Need to Know: Redskins' cap room could be a dilemma for McClouthan

Here is what you need to know on this Monday, January 16, 52 days before NFL free agency starts.

Timeline

Days until:
NFL franchise tag deadline 44
NFL draft 101
First Sunday of 2017 season 237

A six pack of thoughts to start out the week

1. I think that by the end of the week the Redskins will have two new coordinators. It looks like Matt Cavanaugh will be the offensive coordinator. Haven’t heard why Bill Callahan isn’t getting the nod; it’s possible that he likes what he’s doing now and he’s getting paid as well as many coordinators.

2.  For a quick game with the $100 in imaginary casino chips on the defensive coordinator candidates, I’ll make Greg Manusky the favorite at $40 with Mike Pettine right behind him at $35. I’ll put $10 of the rest on Gus Bradley—we’ve heard of an interview with the Chargers but not anything like a hiring—and $15 on the field. The situation is fluid but that's the way it looks right now. 

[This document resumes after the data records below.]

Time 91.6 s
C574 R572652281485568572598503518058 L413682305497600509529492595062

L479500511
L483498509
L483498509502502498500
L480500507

Related: Redskins offensive coordinator resume: Matt Cavanaugh

3. On November 21, after the results of Week 11, the Redskins were 2.5 games ahead of the Packers. They were also a half-game better than of the Falcons. Those two teams are now playing for the NFC title. It’s not how you start, or even how you do in the middle of the season. It’s how you finish.

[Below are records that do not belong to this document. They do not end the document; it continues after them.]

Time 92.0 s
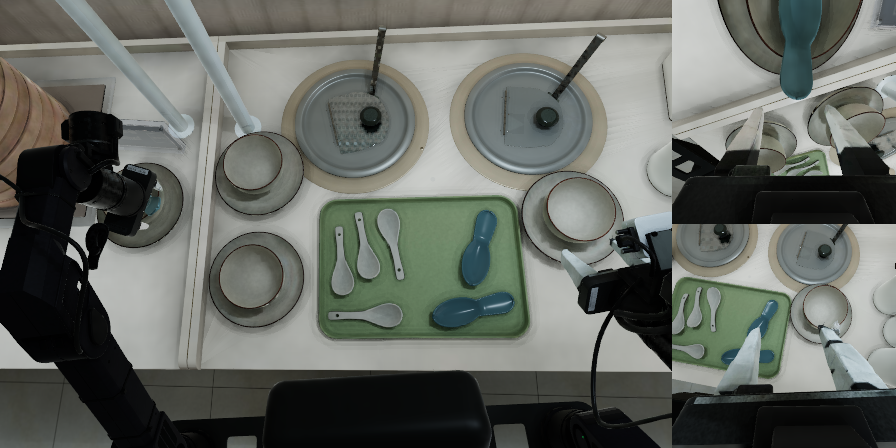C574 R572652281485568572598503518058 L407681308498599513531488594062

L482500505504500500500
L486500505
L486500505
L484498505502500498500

4. I’m not much of a hockey guy but I think I’ve got to get down to the Verizon Center to see the Caps. They are blazing hot and you can tell it’s a great atmosphere at the VC.

5. I have a feeling that an announcement about a new stadium for the Redskins is going to happen sometime in the next few months. Virginia governor Terry McAuliffe can’t run again; he is out of office about a year from today. He’s going to want a legacy item and a state of the art stadium in the commonwealth would fill the bill. The process of approval, financing, and construction will take up most or all of the 10 years that remains on the FedEx Field lease.

More Redskins: The Redskins week that was

6. Normally having a lot of cap space to work with is a good thing but it may not be for Scot McCloughan this year. If the Redskins trim some veterans from the payroll they could go into free agency with around $70 million to spend. McCloughan would prefer to build through the draft. But the current situation almost forces the Redskins to spend. McCloughan took some heat for going into the 2016 season with $15 million in cap space and some unfilled needs on the defensive line and at safety. If they have issues again in 2017 and there is, say, $30 million just sitting there the noise will get louder. And it won’t just be coming from fans and the media; plenty of it will come from the offices of Bruce Allen and Dan Snyder.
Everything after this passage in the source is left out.